Y by pavel kozlov, Bonaparte, ywq233, Adventure10

Here is an attempt to motivate the official solution which is not at all as mysterious, artificial or complicated as it looks at first glance (although, admittedly, I didn't solve the problem in the competition and I thought the same when reading the official solution for the first time).
To start with, we obviously need to forget about the strange size condition on $n$ and see later where it comes in.
Let us even go further and forget about what we are about to prove. Let's just try to take into account the condition $c_ic_{n-2-i}=0$ in a useful way.
The first thing that comes to mind is that these products appear as a convolution i.e. when multiplying two polynomials.
More specifically, $c_0c_{n-2}+c_1c_{n-3}+\dotsc$ is the coefficient of $z^{n-2}$ in $f(z)^2$ . So we conclude that this coefficient equals $1$ (with the understanding that all the indices and the exponents are to be read $\mod n$ and $c_{-1}=c_{n-1}=1$ ).

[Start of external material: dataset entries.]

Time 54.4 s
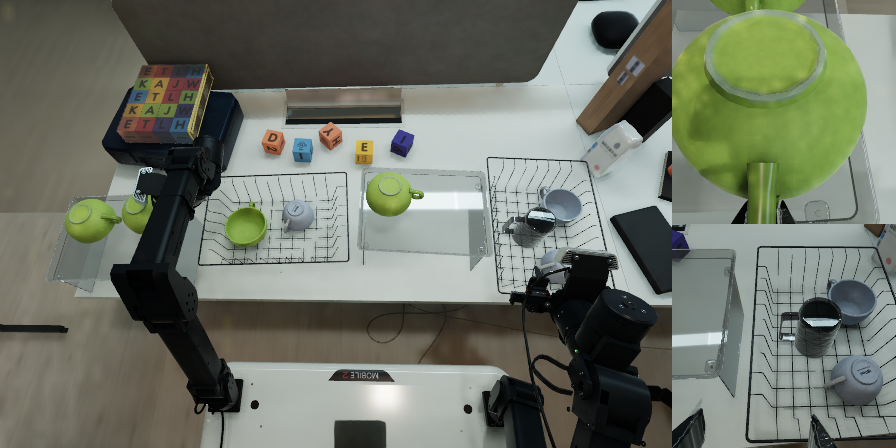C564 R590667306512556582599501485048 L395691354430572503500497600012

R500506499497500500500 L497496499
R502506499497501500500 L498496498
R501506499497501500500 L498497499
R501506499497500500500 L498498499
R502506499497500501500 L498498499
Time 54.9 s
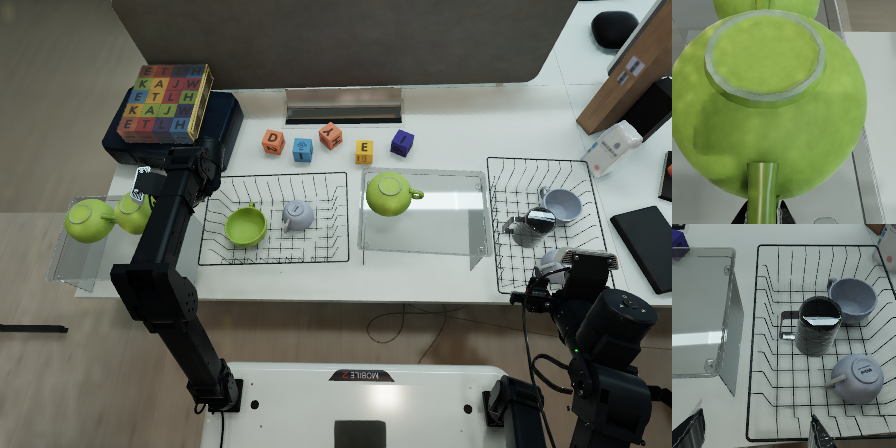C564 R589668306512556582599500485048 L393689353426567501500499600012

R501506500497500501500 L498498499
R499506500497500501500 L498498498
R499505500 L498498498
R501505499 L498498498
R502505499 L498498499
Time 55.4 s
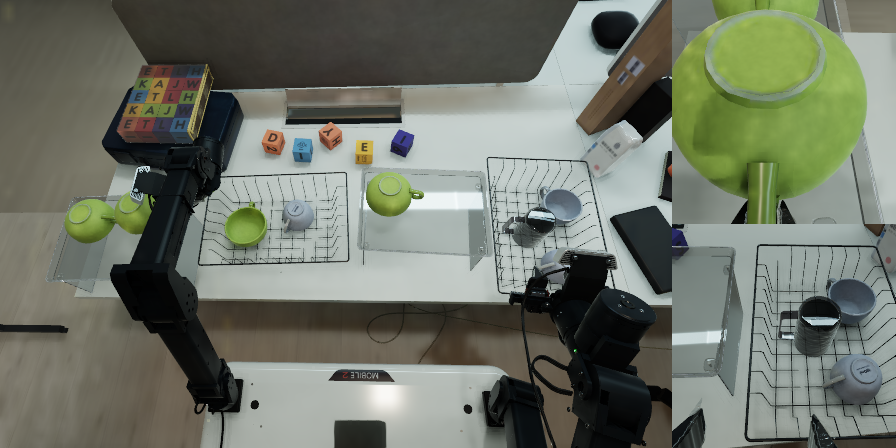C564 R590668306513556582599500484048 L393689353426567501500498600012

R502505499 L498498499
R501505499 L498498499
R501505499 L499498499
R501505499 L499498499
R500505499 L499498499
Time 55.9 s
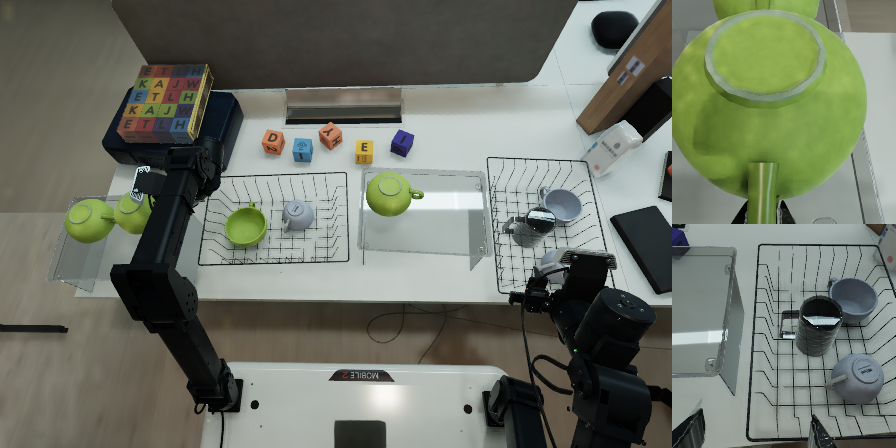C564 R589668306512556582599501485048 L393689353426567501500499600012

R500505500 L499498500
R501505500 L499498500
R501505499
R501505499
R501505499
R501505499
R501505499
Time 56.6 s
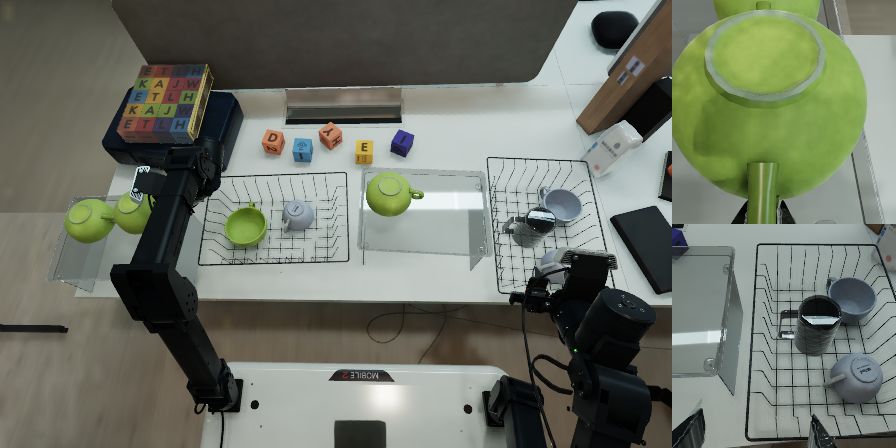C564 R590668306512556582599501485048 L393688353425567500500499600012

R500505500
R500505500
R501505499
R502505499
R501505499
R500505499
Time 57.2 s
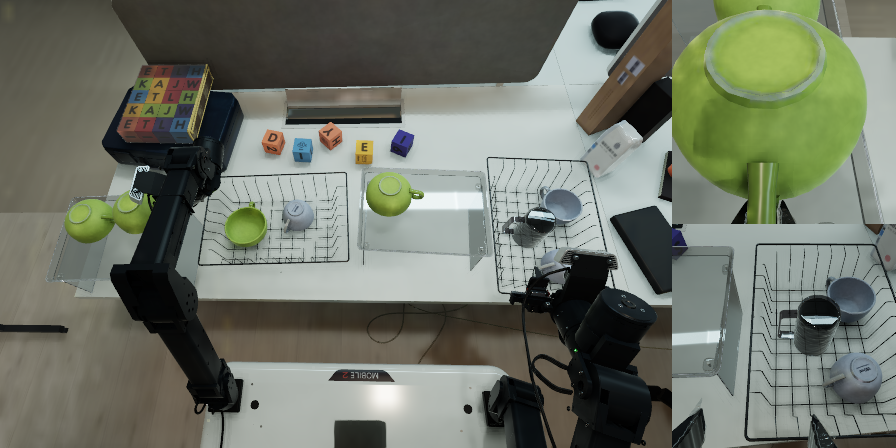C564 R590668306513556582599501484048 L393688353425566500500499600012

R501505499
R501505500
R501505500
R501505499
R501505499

This is of course equivalent to the constant coefficient of $z^2f(z)^2$ being one which by the root-of-unity filter means that $\sum_{\omega} \omega^2f(\omega)^2=n$ .
This already seems to be a resonable start as the identity somehow "contains" information on the values of $P(\omega)$ and therefore on them being roots. In particular, we obtain the easy observation that not all roots of unity are also roots of $f$ .

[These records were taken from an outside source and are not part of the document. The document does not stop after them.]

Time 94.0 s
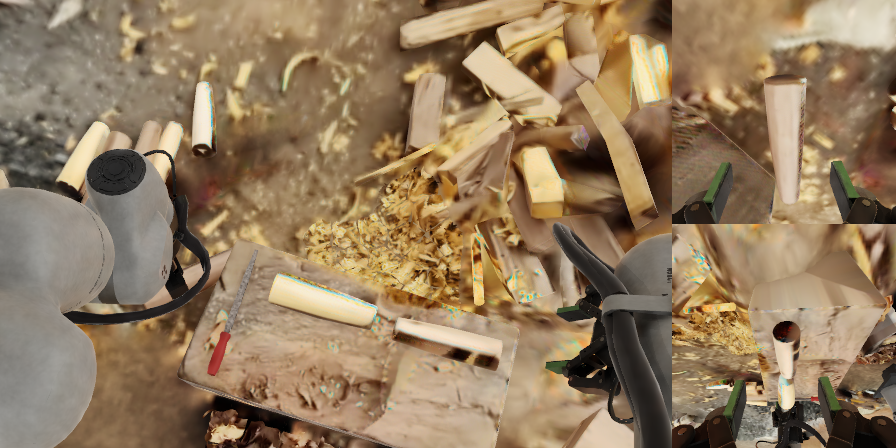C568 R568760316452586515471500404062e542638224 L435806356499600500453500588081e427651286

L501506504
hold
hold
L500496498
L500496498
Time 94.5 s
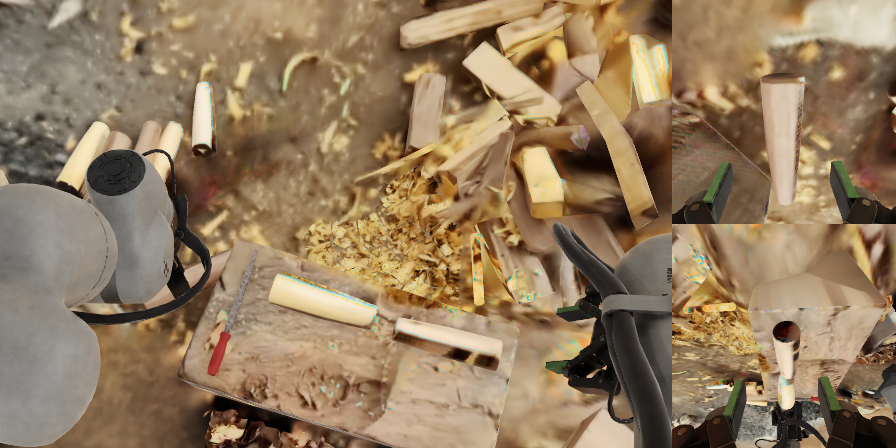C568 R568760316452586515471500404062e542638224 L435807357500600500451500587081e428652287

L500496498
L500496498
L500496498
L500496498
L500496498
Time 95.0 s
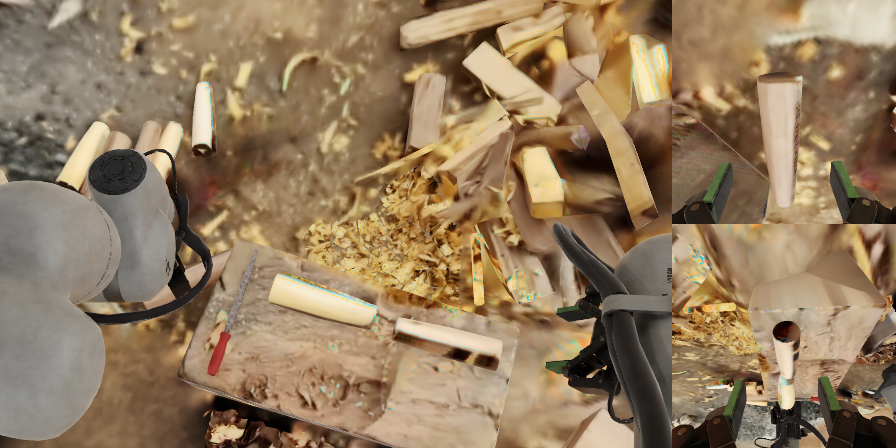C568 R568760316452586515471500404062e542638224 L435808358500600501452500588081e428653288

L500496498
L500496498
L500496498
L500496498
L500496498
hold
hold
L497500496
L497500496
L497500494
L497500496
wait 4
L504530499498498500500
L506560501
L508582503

However, this interpretation of the condition has some serious drawback: It only manages to take into account information on the sum of these products which is considerably weaker than all these products already being zero.
So what do do? Well, a sequence of numbers being zero means that the polynomial with these coefficients is the zero polynomial! More specifically, we have $x^{n-1}=\sum_{i} c_ic_{n-2-i}x^i$ as a polynomial identity (to be very precise: as an identity in $\mathbb{C}[x]/(x^n-1)$ .)
Now, can we do the same trick as above and interpret that as a coefficient of a certain polynomial product? Yes, we can! In exactly the same way as above, this is the coefficient of $z^{n-2}$ in $f(z)f(xz)$ i.e. the coefficient of $z^n$ in $z^2f(z)f(xz)$ and as above, we then find
$\sum_{\omega} \omega^2f(\omega)f(x\omega)=nx^{n-1}$ as an identity in $\mathbb{C}[x]/(x^n-1)$ and in particular for $x$ being a root of unity. The first thing we tried above was exactly the case $x=1$ .
And again it is reasonable to expect this to be useful since it contains even more information on the amount of values where $f$ vanishes.
More precisely, it tells us that for any $x$ there is one $\omega$ such that both $\omega$ and $x\omega$ are not roots of $f$ .
And well, that is exactly the claim in the official solution.
From here, it is already clear that this gives an upper bound on the number of roots in terms of $n,k$ and the exact estimate then follows from an easy combinatorial double-counting argument where the condition $n \ge k^2-3k+4$ turns out to be exactly the estimate we need.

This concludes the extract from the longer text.